Half-quizzically, half-inquisitively, the young man put the question, lounging on the rocks and looking up into Lois's face. Tom grew impatient. But Lois was too humble and simple-minded to fall into the snare laid for her. I think she had a half-discernment of a hidden intent under Mr. Lenox's words; nevertheless in the simple dignity of truth she disregarded it, and did not even blush, either with consciousness or awkwardness. She was a little amused.

"I suppose experience will have to be your teacher, as it is other people's."

"I have heard so; I never saw anybody who had learned much that way."

"Come, George, that's ridiculous. Learning by experience is proverbial," said Tom.

"I know!--but it's a delusion nevertheless. You sprain your ankle among these stones, for instance. Well--you won't put your foot in that particular hole again; but you will in another. That's the way you do, Tom. But to return--Miss Lothrop, what has experience done for you in the Isles of Shoals?"

"I have not had much yet."

"Does it pay to come here?"

"I think it does."

"How came anybody to think of coming here at first? that is what I should like to know. I never saw a more uncompromising bit of barrenness. Is there no desolation anywhere else, that men should come to the Isles of Shoals?"

"There was quite a large settlement here once," said Lois.

"Indeed! When?"

"Before the war of the revolution. There were hundreds of people; six hundred, somebody told me."

"What became of them?"

"Well," said Lois, smiling, "as that is more than a hundred years ago, I suppose they all died."

"And their descendants?--"

"Living on the mainland, most of them. When the war came, they could not protect themselves against the English."

"Fancy, Tom," said Lenox. "People liked it so well on these rocks, that it took ships of war to drive them away!"

"The people that live here now are just as fond of them, I am told."

"What earthly or heavenly inducement?--"

"Yes, I might have said so too, the first hour of my being here, or the first day. The second, I began to understand it."

"Do make me understand it!"

"If you will come here at five o'clock to-morrow, Mr.
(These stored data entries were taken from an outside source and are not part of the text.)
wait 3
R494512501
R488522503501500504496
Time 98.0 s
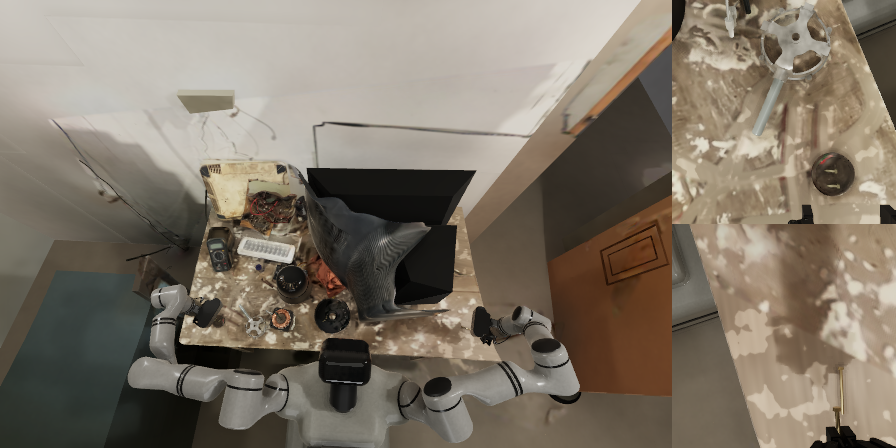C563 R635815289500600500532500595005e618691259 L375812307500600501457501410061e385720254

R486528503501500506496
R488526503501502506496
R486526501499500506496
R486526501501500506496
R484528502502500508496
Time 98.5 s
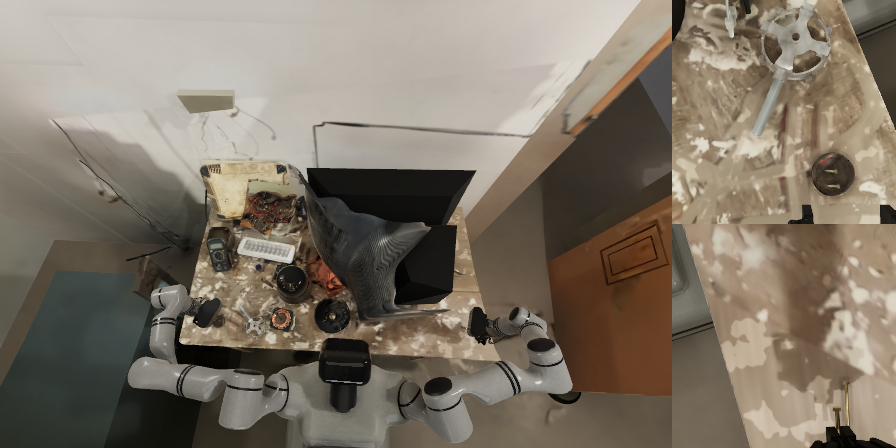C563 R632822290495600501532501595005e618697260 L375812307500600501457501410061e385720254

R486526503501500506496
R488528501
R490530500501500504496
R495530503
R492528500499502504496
Leno--xin the morning, I mean,--and will watch the wonderful sunrise, the waking up of land and sea; if you will stay here then patiently till ten o'clock, and see the changes and the colours on everything--let the sea and the sky speak to you, as they will; then they will tell you--all you can understand!"

"All I can understand. H'm! May I go home for breakfast?"
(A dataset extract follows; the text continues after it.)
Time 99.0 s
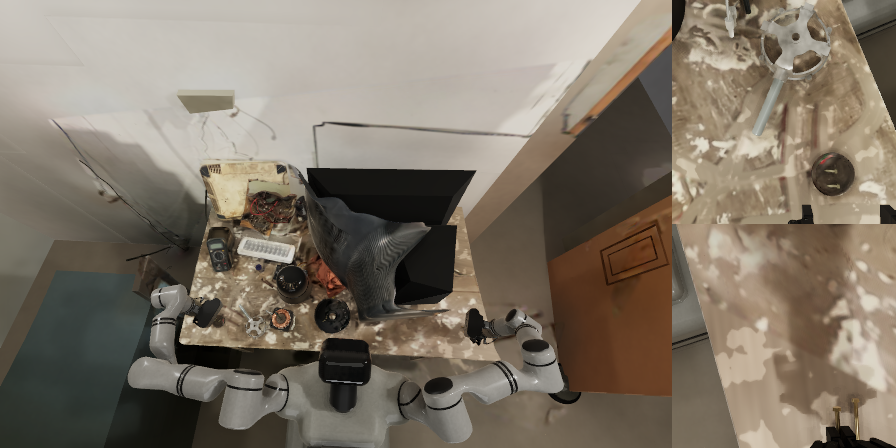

"Perhaps you must; but you will wish you need not."

"Will you be here?"

"No," said Lois. "I will be somewhere else."

"But I couldn't stand such a long talk with myself as that," said the young man.
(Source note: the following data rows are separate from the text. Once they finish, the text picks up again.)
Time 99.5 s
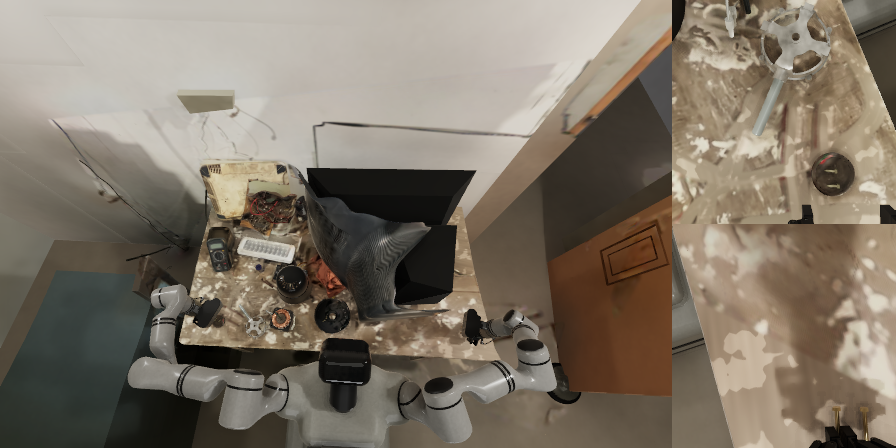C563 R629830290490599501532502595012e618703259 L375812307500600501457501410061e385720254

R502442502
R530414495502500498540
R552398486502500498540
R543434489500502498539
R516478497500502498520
"It was a talk with Nature I recommended to you."

"All the same. Nature says queer things if you let her alone."

"Best listen to them, then."

"Why?"

"She tells you the truth."

"Do you like the truth?"

"Certainly. Of course. Do not you?"

"_Always?_"

"Yes, always. Do not you?"

"It's fearfully awkward!" said the young man.

"Yes, isn't it?" Tom echoed.

"Do you like falsehood, Mr. Lenox?"

"I dare not say what I like--in this presence. Miss Lothrop, I am very much afraid you are a Puritan."

"What is a Puritan?" asked Lois simply.

"He doesn't know!" said Tom. "You needn't ask him."

"I will ask you then, for I do not know. What does he mean by it?"